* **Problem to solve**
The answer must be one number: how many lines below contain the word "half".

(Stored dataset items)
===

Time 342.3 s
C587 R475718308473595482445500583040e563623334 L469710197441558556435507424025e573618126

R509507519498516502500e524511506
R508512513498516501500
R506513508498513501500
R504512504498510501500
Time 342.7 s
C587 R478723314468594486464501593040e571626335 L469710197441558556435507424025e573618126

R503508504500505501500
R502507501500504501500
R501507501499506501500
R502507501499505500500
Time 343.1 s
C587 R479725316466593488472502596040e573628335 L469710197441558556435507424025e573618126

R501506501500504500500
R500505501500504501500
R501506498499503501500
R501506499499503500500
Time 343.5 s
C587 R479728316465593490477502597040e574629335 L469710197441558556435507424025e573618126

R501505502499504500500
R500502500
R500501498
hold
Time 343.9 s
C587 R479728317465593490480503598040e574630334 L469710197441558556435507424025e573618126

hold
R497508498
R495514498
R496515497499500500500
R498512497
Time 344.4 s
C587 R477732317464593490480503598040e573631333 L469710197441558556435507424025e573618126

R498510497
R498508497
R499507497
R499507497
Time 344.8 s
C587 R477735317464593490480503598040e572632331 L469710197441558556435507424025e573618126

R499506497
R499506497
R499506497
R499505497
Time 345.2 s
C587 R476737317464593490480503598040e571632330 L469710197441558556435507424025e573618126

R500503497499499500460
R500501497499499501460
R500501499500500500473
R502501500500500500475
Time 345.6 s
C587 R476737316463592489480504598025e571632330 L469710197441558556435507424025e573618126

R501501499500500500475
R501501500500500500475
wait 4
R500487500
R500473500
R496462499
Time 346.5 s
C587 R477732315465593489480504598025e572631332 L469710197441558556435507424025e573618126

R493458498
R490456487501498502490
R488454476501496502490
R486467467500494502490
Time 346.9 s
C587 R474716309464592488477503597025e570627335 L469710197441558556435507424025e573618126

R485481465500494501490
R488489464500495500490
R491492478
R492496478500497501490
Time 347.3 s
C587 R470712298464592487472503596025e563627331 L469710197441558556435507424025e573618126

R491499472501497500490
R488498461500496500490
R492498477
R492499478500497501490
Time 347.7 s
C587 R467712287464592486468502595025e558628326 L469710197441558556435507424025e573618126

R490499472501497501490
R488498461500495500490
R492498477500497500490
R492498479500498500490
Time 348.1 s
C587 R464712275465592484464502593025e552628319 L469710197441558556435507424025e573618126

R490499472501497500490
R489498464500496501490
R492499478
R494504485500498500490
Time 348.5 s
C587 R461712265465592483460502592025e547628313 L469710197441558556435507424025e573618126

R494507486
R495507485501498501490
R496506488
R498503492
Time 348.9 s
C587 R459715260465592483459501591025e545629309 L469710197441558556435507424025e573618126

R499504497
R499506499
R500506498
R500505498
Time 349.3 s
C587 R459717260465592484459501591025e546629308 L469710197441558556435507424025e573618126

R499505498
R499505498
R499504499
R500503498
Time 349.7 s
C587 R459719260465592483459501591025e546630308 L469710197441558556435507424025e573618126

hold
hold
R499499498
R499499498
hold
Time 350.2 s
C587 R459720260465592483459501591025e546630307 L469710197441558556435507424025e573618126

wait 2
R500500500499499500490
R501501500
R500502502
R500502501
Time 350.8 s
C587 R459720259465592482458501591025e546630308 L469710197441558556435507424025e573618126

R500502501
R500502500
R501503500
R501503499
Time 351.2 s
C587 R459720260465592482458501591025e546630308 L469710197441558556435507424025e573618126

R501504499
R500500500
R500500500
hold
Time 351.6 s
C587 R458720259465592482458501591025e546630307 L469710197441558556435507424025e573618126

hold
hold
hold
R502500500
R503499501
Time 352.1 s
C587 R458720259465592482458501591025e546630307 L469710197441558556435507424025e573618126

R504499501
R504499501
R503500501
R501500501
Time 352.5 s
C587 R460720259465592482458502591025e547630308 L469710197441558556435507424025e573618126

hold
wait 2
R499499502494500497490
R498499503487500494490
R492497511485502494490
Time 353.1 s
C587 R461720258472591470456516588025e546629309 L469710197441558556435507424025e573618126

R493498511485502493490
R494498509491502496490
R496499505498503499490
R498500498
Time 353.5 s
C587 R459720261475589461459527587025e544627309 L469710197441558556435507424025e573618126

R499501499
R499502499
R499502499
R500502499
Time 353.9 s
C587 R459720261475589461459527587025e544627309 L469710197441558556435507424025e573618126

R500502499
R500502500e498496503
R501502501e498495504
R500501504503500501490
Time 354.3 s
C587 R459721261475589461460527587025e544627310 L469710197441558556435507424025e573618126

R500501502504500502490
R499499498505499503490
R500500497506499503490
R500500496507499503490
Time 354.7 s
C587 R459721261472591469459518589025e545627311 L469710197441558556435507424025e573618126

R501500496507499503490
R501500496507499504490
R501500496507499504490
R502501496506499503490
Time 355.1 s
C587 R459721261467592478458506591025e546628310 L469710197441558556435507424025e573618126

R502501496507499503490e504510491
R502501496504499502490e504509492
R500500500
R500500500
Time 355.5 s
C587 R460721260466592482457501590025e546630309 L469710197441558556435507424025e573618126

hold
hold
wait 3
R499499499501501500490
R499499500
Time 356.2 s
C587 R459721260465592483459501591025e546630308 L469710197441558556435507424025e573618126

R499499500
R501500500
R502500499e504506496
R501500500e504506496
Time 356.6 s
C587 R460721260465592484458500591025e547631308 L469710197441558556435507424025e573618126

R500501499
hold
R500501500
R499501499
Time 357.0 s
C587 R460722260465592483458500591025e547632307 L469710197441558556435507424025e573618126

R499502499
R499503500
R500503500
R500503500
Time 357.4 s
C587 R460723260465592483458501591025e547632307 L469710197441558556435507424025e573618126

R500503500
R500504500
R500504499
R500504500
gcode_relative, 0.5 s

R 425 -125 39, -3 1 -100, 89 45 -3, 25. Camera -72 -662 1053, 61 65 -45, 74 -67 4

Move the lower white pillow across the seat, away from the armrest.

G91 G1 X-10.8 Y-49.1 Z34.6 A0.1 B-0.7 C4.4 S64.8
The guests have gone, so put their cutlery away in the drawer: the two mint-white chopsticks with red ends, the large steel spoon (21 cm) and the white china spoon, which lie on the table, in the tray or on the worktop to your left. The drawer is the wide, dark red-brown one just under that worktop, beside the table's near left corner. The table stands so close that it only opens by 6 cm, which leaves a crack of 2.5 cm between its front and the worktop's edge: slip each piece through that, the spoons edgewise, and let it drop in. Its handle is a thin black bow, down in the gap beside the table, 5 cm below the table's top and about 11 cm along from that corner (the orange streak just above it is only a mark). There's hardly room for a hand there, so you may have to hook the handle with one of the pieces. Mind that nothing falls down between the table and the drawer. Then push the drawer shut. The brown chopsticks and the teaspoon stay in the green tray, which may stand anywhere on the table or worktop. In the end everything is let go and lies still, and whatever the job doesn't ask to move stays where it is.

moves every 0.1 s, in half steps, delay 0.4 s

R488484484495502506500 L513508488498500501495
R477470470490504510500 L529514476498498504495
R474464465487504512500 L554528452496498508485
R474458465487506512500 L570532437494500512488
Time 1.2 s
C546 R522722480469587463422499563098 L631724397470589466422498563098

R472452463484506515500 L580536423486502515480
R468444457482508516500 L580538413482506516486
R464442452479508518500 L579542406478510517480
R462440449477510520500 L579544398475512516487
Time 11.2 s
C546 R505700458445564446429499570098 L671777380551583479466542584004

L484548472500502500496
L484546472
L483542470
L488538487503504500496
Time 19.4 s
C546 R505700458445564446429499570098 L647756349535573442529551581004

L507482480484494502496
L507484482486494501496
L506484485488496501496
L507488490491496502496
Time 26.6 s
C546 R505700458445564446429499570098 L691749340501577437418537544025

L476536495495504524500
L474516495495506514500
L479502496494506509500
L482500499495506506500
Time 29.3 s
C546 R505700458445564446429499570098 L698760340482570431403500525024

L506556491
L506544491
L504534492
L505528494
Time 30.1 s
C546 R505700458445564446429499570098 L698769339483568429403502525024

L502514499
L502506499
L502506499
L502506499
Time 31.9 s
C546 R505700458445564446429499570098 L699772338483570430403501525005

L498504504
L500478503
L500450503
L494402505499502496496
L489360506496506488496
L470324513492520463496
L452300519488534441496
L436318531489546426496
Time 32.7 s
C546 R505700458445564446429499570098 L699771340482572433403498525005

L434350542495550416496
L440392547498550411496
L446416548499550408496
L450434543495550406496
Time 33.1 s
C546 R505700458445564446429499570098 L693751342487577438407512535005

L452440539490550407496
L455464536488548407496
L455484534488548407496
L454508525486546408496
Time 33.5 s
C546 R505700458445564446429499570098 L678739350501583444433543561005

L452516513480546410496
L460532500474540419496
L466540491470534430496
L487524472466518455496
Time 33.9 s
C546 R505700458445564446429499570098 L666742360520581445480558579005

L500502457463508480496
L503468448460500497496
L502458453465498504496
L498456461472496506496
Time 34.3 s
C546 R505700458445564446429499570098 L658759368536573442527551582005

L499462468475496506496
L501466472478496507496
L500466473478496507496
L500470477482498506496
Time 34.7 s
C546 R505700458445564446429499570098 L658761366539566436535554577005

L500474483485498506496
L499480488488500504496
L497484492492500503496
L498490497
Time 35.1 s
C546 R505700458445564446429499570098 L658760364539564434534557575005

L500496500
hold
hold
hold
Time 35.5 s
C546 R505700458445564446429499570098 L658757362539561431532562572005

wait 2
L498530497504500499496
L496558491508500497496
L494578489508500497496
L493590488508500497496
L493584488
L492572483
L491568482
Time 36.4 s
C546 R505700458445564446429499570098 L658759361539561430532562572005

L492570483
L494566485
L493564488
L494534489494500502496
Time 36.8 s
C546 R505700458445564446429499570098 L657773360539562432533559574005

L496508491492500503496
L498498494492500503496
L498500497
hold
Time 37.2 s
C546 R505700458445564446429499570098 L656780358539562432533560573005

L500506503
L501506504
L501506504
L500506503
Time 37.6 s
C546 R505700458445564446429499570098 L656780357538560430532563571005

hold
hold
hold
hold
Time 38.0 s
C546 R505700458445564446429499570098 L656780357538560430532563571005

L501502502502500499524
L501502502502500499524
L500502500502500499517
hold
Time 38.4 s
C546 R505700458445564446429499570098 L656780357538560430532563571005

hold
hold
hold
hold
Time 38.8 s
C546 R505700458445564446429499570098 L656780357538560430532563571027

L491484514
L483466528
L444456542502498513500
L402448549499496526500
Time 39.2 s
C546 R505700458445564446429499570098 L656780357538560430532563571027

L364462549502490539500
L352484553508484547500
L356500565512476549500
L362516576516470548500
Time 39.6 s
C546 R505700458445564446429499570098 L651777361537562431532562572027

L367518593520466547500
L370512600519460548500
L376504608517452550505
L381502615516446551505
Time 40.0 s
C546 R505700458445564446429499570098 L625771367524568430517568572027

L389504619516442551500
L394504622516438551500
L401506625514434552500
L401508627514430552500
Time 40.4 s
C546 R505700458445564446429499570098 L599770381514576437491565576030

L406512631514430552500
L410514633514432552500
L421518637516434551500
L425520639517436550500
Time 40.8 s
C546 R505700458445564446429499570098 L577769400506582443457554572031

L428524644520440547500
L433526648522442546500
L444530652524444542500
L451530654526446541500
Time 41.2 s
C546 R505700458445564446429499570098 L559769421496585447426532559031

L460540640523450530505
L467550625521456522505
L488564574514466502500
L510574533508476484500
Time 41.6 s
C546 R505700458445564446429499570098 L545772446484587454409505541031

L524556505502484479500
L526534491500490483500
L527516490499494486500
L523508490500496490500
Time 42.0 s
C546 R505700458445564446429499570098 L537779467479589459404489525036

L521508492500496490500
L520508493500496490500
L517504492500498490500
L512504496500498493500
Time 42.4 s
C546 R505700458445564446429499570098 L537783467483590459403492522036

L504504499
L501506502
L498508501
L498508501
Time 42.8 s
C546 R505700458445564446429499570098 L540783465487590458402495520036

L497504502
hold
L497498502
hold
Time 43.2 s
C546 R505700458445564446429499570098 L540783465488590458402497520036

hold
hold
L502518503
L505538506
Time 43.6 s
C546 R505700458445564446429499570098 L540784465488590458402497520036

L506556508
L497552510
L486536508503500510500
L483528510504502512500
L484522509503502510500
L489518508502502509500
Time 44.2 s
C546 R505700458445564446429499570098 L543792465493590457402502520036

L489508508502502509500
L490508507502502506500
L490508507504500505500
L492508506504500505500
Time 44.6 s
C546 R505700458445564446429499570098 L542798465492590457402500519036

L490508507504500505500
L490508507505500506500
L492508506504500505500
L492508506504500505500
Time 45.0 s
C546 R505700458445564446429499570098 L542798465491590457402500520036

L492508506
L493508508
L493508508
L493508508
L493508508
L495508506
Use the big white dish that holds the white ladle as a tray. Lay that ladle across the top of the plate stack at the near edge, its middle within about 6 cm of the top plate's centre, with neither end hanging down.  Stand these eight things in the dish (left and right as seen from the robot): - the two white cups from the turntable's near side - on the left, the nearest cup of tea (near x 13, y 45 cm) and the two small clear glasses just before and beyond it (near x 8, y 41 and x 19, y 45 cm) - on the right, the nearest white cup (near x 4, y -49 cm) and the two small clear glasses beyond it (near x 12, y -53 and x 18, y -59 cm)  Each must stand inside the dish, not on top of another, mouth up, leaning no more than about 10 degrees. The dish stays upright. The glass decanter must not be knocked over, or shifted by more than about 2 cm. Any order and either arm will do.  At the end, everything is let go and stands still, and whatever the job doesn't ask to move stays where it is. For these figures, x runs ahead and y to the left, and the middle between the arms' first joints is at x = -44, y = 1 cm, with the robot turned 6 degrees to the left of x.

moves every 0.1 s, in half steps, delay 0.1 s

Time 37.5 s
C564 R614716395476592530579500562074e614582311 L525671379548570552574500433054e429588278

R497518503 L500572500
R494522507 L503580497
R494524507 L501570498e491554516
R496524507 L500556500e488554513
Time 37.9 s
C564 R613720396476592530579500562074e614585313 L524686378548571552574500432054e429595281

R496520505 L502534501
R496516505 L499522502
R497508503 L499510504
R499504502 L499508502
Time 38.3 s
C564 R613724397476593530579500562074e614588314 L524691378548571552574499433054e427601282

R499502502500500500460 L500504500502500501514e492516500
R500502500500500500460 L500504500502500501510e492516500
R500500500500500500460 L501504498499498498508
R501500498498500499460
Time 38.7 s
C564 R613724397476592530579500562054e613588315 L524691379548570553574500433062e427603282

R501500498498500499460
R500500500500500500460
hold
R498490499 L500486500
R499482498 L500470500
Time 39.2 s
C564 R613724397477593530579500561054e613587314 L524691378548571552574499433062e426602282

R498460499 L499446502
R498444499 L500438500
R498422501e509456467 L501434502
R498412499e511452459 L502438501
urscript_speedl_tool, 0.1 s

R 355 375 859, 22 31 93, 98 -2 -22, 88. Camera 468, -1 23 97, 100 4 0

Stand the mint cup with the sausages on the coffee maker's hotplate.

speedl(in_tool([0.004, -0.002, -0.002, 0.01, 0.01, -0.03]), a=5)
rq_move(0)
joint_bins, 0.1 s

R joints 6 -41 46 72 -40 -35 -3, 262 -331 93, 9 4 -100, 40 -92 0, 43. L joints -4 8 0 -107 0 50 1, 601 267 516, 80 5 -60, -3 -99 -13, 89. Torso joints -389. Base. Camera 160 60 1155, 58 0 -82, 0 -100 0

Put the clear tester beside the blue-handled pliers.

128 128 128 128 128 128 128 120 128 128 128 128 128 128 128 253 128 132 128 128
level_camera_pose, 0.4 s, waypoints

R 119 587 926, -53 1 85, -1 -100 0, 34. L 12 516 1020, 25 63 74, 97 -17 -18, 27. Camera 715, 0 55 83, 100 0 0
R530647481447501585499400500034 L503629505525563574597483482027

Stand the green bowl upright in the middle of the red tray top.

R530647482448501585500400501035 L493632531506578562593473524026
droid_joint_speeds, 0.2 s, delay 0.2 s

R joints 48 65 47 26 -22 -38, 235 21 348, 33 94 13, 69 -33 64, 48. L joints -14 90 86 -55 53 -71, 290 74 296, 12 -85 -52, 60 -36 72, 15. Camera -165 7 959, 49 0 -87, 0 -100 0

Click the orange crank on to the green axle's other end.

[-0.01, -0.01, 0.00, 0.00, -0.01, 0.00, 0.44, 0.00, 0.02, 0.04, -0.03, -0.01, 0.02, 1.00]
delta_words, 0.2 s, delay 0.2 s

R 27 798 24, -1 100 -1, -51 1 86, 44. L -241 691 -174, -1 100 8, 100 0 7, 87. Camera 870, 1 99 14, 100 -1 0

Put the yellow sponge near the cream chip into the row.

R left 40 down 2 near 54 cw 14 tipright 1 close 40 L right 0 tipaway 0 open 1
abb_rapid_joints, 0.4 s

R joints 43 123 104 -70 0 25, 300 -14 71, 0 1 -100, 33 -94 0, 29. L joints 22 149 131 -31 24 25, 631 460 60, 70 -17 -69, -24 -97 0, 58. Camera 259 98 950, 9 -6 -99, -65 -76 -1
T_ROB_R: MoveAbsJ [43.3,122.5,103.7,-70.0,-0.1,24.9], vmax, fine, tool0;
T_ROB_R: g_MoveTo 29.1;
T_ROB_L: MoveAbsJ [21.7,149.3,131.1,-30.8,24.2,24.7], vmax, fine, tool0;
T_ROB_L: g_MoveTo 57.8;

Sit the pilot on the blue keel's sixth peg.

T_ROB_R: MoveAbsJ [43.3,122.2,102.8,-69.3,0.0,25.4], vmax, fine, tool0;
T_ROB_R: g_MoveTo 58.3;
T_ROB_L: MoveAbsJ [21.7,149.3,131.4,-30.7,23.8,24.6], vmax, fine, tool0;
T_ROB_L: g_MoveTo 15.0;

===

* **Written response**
2